Successful fashion businesses work at integrating all their functions - buying, design, merchandising and retail. How can they best achieve it?

I t is obvious that, when a group of people work together on a single goal, success is that much more likely. Within fashion businesses, creating fully functioning teams that also work well with each other is essential. But it is not always easy to achieve.

New Look group design director Barbara Horspool affirms that the way teams function is vital to the success of the business. “The teams that work are the ones that are absolutely clear about their accountabilities and about what they have to deliver for the business,” she says. “The team has to feel that it owns its responsibility - and so do the individuals within it.”

In retail, people relationships and communication are crucial and generally well-developed across the sector. The role of the manager is key to getting these elements right.

Cornelius Smart, divisional manager for retail at recruitment consultancy Fashion & Retail Personnel, says: “Everything starts with having a clear strategy and a clear vision in terms of what your brand is, or what you want it to be. Then you need to employ people who will help you to get there.”

The right dynamic

That journey begins with the manager of a team, Smart suggests. In his specialism of retail, Smart looks for well-rounded personalities for this role. But a key team member, too, is the deputy manager, who needs to complement the manager both in competence and in personality.
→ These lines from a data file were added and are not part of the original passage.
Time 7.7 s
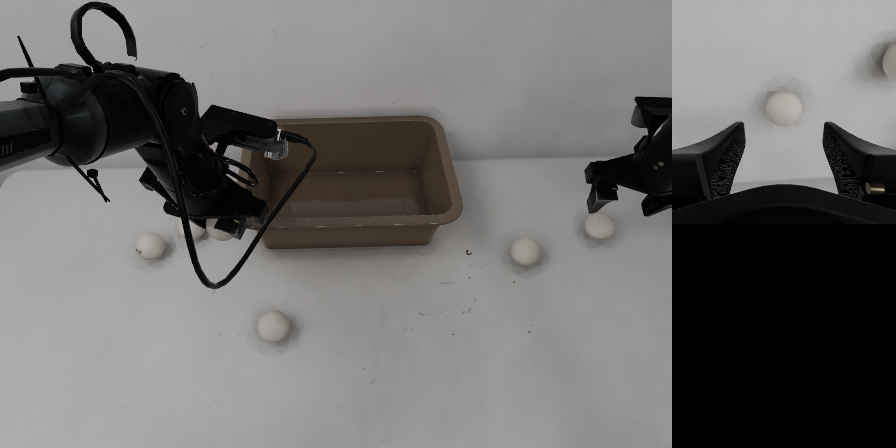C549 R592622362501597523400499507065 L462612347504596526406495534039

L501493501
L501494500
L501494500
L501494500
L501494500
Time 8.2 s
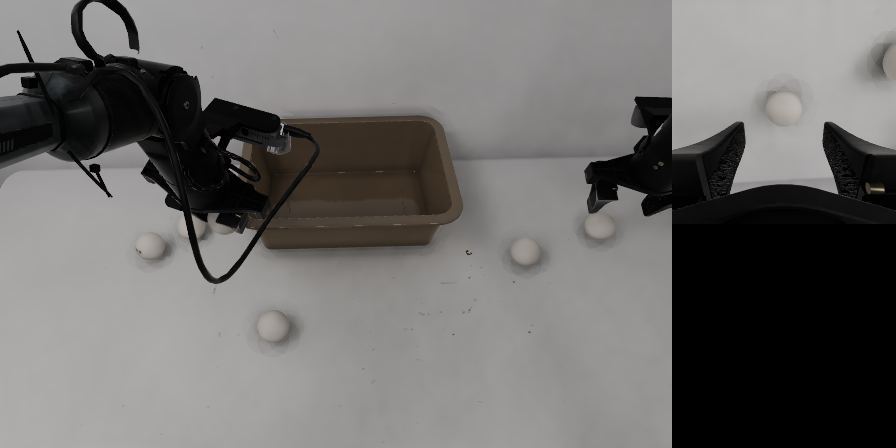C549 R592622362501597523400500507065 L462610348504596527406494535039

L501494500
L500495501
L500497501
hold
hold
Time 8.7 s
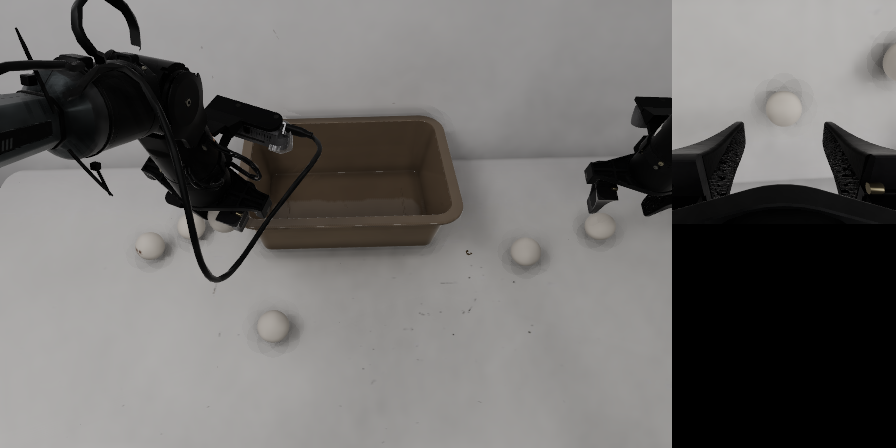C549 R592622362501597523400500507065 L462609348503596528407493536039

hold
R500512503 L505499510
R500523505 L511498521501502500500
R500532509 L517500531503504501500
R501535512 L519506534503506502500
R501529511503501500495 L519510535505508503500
“You have to get the dynamic right in these two roles, so that they can work together with strength in the front of house and back of house functions,” Smart says.

At New Look, Horspool says, there has been a “huge investment in developing managers as team leaders”. There is a common presumption, she says, that if people sit together in open-plan offices, then good communication will naturally taking place.
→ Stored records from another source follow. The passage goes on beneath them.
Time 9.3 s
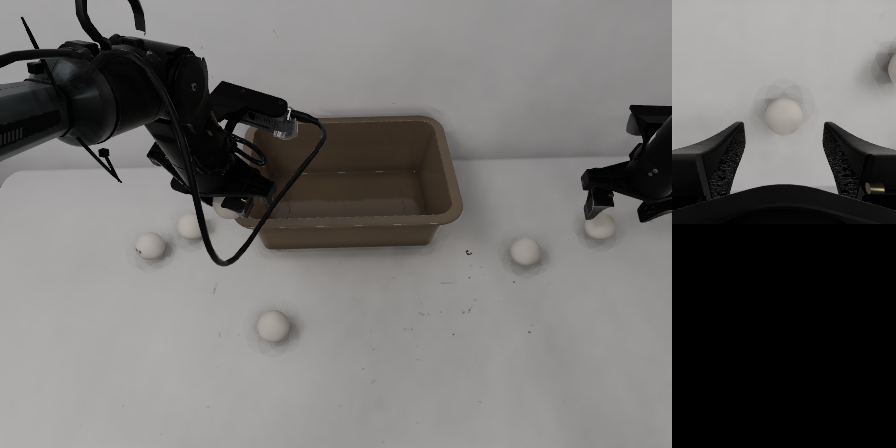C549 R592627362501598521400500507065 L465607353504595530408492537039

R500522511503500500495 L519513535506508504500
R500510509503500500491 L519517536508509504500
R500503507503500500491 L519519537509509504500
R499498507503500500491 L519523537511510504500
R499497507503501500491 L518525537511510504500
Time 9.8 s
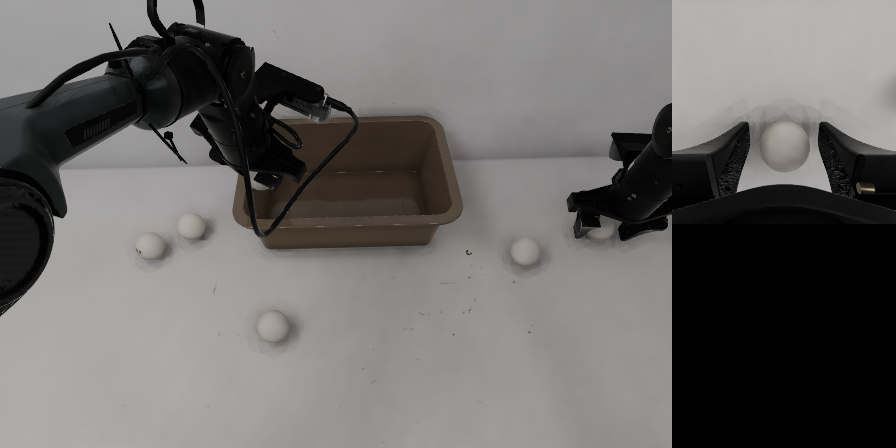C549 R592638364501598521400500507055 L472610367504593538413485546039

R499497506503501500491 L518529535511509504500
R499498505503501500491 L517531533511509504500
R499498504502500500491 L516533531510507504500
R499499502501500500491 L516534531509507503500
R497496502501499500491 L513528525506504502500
“There does need to be time made for communicating and developing a good understanding of how colleagues in other disciplines work,” she says. “Knowing exactly what is involved in other roles and what the other teams’ accountabilities are [is vital]. It is impossible to deliver your own accountabilities unless you understand those of colleagues in other teams.”

Design, buying and merchandising teams have to work together to deliver the same strategy, vision and targets, with broadly similar key performance indicators, Horspool says.
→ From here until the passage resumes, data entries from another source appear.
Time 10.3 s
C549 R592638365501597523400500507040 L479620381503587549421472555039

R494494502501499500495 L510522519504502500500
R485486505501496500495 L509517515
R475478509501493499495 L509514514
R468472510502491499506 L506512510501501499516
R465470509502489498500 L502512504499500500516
“Designers need to know the skills merchandisers have and the terminology that they use,” she explains. “And buyers need to understand, when they see designers looking at magazines, that to create [a collection] you have to do the research.

“Designers may say buyers are difficult to work with, but buyers have to work with the heavy pressure of cost constraints. Everyone has to understand exactly what their colleagues in other teams have to deliver.”

Stay in touch

Team building is an issue very much at the fore for Anne Horton, managing director of independent department store group, Hoopers. She describes the business as “geographically challenged”, with its five stores spread across the country from Torquay to Carlisle.

“Communication is the key for me to make all our separate teams across the country feel part of the whole,” she says.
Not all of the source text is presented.